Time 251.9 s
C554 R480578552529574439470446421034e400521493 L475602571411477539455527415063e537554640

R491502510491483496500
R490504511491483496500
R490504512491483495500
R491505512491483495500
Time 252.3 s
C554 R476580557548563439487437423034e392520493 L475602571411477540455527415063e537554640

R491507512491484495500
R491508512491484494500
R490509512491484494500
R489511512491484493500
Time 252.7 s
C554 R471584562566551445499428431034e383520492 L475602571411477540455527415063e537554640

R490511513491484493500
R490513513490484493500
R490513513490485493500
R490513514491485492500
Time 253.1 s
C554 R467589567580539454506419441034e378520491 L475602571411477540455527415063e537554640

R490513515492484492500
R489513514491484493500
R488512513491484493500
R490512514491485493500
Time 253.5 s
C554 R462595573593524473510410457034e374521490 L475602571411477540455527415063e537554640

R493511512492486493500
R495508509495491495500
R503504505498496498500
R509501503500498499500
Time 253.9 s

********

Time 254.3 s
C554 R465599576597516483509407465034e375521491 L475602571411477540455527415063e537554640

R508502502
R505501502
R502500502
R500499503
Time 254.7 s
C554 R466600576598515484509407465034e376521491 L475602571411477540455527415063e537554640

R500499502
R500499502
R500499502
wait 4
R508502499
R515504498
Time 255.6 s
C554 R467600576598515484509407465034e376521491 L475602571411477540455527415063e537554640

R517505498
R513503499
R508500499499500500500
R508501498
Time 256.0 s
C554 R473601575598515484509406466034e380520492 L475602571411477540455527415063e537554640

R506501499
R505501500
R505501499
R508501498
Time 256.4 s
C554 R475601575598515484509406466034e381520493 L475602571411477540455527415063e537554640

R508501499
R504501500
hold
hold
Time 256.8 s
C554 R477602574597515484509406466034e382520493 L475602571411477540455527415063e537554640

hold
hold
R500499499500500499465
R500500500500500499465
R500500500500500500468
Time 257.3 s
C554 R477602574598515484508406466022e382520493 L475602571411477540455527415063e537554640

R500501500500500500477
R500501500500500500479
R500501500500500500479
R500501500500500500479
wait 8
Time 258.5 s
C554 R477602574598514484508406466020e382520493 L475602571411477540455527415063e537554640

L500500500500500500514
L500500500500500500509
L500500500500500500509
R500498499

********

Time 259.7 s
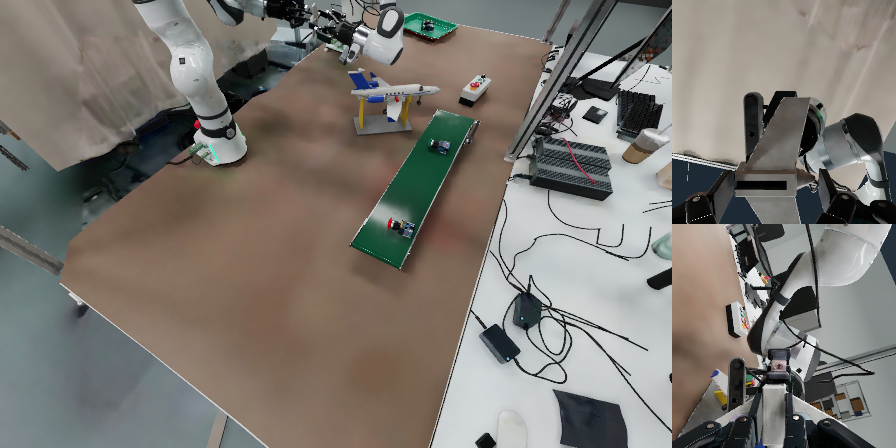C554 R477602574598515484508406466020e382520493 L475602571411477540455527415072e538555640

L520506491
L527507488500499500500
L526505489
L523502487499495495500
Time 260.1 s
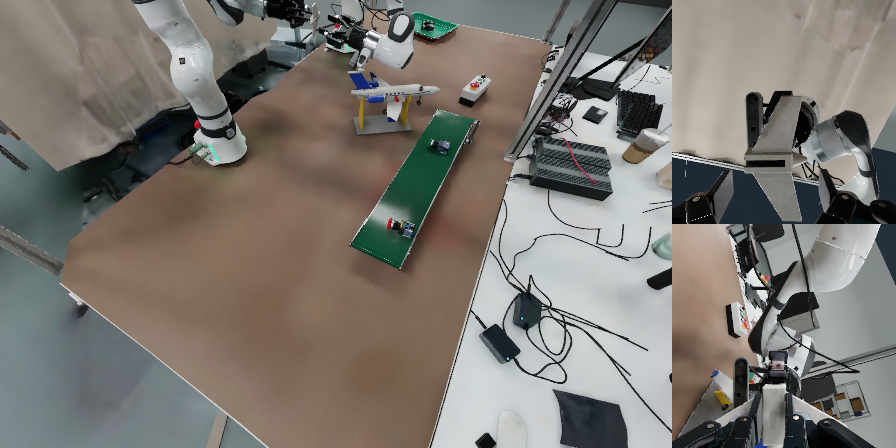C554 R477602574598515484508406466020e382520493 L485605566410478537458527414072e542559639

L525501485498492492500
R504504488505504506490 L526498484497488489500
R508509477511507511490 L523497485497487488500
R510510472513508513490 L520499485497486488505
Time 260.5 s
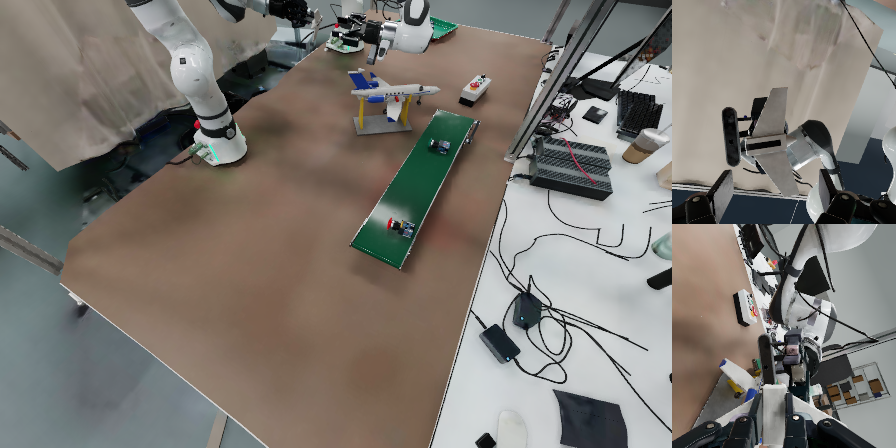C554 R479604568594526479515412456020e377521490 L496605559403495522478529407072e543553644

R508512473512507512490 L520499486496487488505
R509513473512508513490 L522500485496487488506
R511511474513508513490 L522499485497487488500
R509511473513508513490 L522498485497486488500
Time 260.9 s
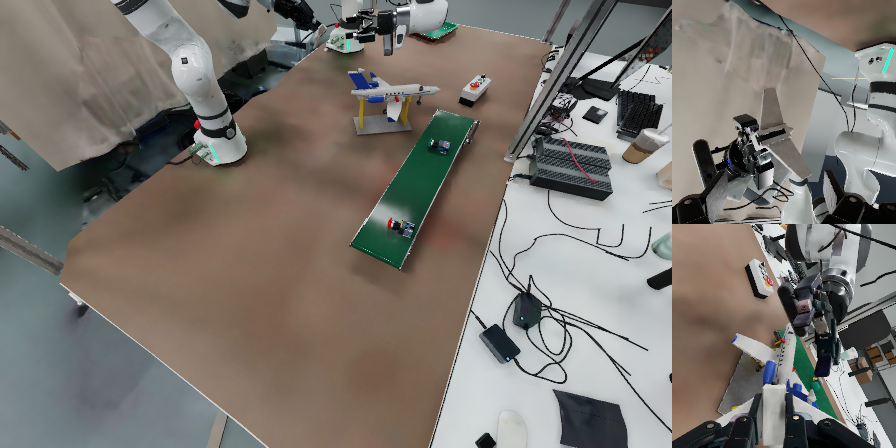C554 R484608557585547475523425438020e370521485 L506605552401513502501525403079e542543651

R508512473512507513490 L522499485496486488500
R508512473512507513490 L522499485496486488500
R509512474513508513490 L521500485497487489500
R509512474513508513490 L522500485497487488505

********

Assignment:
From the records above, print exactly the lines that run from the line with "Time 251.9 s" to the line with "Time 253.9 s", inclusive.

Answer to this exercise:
Time 251.9 s
C554 R480578552529574439470446421034e400521493 L475602571411477539455527415063e537554640

R491502510491483496500
R490504511491483496500
R490504512491483495500
R491505512491483495500
Time 252.3 s
C554 R476580557548563439487437423034e392520493 L475602571411477540455527415063e537554640

R491507512491484495500
R491508512491484494500
R490509512491484494500
R489511512491484493500
Time 252.7 s
C554 R471584562566551445499428431034e383520492 L475602571411477540455527415063e537554640

R490511513491484493500
R490513513490484493500
R490513513490485493500
R490513514491485492500
Time 253.1 s
C554 R467589567580539454506419441034e378520491 L475602571411477540455527415063e537554640

R490513515492484492500
R489513514491484493500
R488512513491484493500
R490512514491485493500
Time 253.5 s
C554 R462595573593524473510410457034e374521490 L475602571411477540455527415063e537554640

R493511512492486493500
R495508509495491495500
R503504505498496498500
R509501503500498499500
Time 253.9 s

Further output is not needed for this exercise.